Y2R expressing HeLa cells were detached with 0.05% trypsin/0.02% EDTA/PBS (GE Healthcare) 16 h post receptor induction, centrifuged (300 × g for 3 min) and solubilized in 200 µL Life Cell Imaging Solution (Invitrogen). For hydrogel formation, 10 µL of the HeLa cell suspension were mixed with 3.0 µL HBS buffer (20 mM HEPES/NaOH, 150 mM NaCl, pH 7.2, 25 °C), 11.3 µL H₂O, 2.5 µL maleimide-PVA, 0.8 µL of a 20 mM TPA-trisNTA solution (aq.) and 3.0 µL dithiol-linker. After mixing via pipetting, hydrogel network formation was allowed to proceed for 10 min. Subsequently, the hydrogel was covered with 1 mL Life Cell Imaging Solution. For mask lithography, hydrogels were exposed to UV light (λ = 405 nm LED lamp, 185 mW/cm², 1 min) through a quartz mask with lattice designed chrome patterns on top of the gel (Supplementary Fig. 18). Laser lithography by one- or two-photon excitation was conducted on a confocal laser-scanning microscope utilizing the 405 nm LED diode (maximum output of 4.5 mW) or the ultrafast Ti:Sa Chameleon laser (Coherent Inc., Santa Clara, USA) tuned to 800 nm and a Plan-Apochromat 63x/Oil (NA 1.4) objective in Life Cell Imaging Solution at 37 °C. The written ROIs were visualized by binding of His₆-mCherry (300 nM) or via following His₆-Y₂R^mEGFP assembly at the activated cell hemisphere (Supplementary Fig. 19, Supplementary Fig. 20).

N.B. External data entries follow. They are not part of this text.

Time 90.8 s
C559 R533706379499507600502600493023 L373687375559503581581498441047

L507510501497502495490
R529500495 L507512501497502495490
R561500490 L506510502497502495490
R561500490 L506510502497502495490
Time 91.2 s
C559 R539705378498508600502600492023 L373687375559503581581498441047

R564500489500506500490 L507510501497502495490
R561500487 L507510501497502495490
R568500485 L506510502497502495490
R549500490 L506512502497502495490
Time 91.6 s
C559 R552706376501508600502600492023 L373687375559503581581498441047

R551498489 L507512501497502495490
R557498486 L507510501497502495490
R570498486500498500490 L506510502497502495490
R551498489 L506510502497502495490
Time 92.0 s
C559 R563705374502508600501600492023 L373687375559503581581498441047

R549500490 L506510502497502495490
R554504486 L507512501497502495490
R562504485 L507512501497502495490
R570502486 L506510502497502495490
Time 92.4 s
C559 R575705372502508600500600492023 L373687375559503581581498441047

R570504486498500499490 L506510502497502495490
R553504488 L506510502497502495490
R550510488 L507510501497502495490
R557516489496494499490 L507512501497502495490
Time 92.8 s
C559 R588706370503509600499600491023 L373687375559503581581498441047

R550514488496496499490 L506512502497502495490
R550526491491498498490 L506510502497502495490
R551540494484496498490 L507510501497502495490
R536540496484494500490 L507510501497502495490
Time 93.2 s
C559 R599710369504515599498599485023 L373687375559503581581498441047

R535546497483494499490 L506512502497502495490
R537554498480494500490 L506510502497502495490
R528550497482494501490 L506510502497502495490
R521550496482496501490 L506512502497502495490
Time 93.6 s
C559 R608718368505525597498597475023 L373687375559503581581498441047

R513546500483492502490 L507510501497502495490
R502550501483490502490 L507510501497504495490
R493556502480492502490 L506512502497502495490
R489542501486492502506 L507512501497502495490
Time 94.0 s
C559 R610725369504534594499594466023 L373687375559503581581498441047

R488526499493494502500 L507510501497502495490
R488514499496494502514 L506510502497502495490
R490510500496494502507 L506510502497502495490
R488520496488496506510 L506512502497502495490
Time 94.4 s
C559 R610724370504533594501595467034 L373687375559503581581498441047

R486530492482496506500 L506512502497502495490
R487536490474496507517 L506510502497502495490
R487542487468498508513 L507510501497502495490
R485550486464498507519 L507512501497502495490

Photoenhancement effect of two-photon sensitizers in hydrogels

Photopatterning by two-photon excitation was conducted on a confocal laser-scanning microscope utilizing the ultrafast Ti:Sa Chameleon laser (Coherent Inc., Santa Clara, USA) tuned to 800 nm and a Plan-Apochromat 63x/Oil (NA 1.4) objective. Before each experiment, the laser intensity of the Ti:Sa Chameleon laser was precisely adjusted to match the given laser powers. 20 rectangular ROIs (15 µm width) were written into the gel with stepwise increased laser power (0.5, 1.5, 3.1, and 5.5 mW) or illumination time (6, 12, 18, 24, 30 s). The scan speed was fixed at 1.54 μs/pixel. Precise control of the laser dosage assigned to each ROI allowed generating photopatterns of different densities. Photoactivation of hydrogels was performed in HBS buffer (20 mM HEPES/NaOH, 150 mM NaCl, pH 7.2, 25 °C), in presence of ATTO390 (50, 100, 500 µM in HBS buffer) or of RB (50, 100 µM in HBS buffer). After rinsing with HBS buffer, Ni(II)-loading (10 mM in MQ water) and washing with HBS buffer, His₆-AF647 (300 nM) tethering was performed. Via CLSM, z stacks (35 slices, z step width 1 μm) of the written ROIs were recorded. Imaging conditions (laser power, detector amplification and pinhole) were kept constant and applied to all photopatterned hydrogels. After background subtraction, z slices of each ROI were summed up and quantified by determining the total integrated fluorescence density of each voxel (Supplementary Fig. 11, Supplementary Fig. 12). For comparison, the total integrated fluorescence densities obtained under equal conditions were averaged (Supplementary Fig. 13, Supplementary Fig. 14). Each experiment was performed in triplicate or quadruplicate, and error bars indicate the s.d. Quantification was performed using Zeiss Zen Black and Fiji software⁵⁹.

Intensified 3D arbitrary protein organization at low laser power

For locally precise two-photon excitation in hydrogels, the Ti:Sa Chameleon laser tuned to 800 nm and a Plan-Apochromat 63x/Oil (NA 1.4) objective on the confocal laser-scanning microscope were employed. Photostructuring was conducted in HBS buffer (20 mM HEPES/NaOH, 150 mM NaCl, pH 7.2, 25 °C) supplemented with 50 µM rhodamine B. By the user-defined ROI scanning option in combination with the bleaching mode of the microscope software (Zeiss Zen Black), the diverse shapes and size regions of the portrait of Maria Goeppert-Mayer were precisely written in x/y/z direction. The different ROIs in each z plane were photoactivated for 12 s with an average energy of 3.1 mW (1.2%; max output 2.5 W), a scan speed of 1.54 µs/pixel and a z stack thickness of 5 μm separated by 30 μm. The written structures were visualized by washing with HBS buffer followed by Ni(II)–loading (10 mM NiCl₂ in MQ) and subsequent POI binding via incubation with 300 nM His₆-AF647 in HBS buffer at room temperature. The POI assembly was recorded by CLSM (118 slices z stacks, 96 µm).